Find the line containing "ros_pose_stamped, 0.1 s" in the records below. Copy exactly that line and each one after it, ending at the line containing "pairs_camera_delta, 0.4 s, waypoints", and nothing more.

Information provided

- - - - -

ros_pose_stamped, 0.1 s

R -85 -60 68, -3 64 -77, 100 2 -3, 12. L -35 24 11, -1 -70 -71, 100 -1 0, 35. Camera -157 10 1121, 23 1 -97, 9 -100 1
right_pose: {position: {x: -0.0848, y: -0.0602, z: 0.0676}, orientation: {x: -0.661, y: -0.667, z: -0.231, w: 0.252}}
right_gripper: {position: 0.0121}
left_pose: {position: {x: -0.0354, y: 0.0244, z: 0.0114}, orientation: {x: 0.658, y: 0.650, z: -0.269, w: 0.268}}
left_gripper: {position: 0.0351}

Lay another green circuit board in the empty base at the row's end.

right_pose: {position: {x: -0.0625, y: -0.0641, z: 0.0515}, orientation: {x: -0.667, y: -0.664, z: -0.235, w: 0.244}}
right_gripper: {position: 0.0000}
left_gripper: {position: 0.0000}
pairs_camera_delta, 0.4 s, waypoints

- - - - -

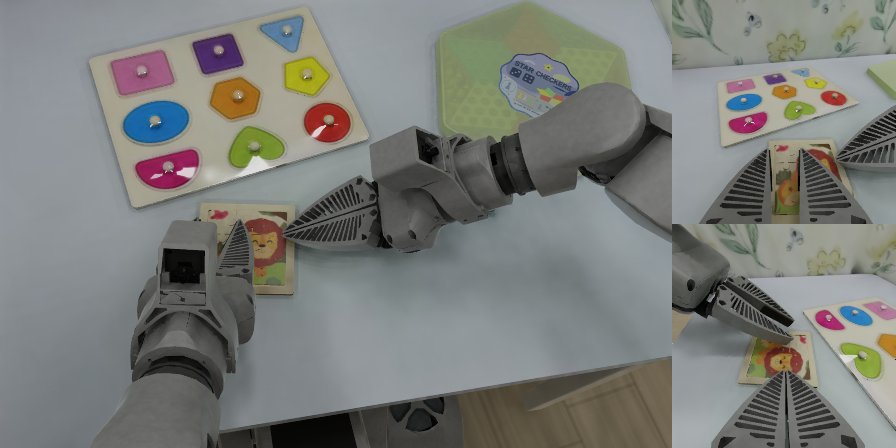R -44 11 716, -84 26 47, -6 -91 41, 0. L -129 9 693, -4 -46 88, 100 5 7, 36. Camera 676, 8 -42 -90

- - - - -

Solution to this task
ros_pose_stamped, 0.1 s

R -85 -60 68, -3 64 -77, 100 2 -3, 12. L -35 24 11, -1 -70 -71, 100 -1 0, 35. Camera -157 10 1121, 23 1 -97, 9 -100 1
right_pose: {position: {x: -0.0848, y: -0.0602, z: 0.0676}, orientation: {x: -0.661, y: -0.667, z: -0.231, w: 0.252}}
right_gripper: {position: 0.0121}
left_pose: {position: {x: -0.0354, y: 0.0244, z: 0.0114}, orientation: {x: 0.658, y: 0.650, z: -0.269, w: 0.268}}
left_gripper: {position: 0.0351}

Lay another green circuit board in the empty base at the row's end.

right_pose: {position: {x: -0.0625, y: -0.0641, z: 0.0515}, orientation: {x: -0.667, y: -0.664, z: -0.235, w: 0.244}}
right_gripper: {position: 0.0000}
left_gripper: {position: 0.0000}
pairs_camera_delta, 0.4 s, waypoints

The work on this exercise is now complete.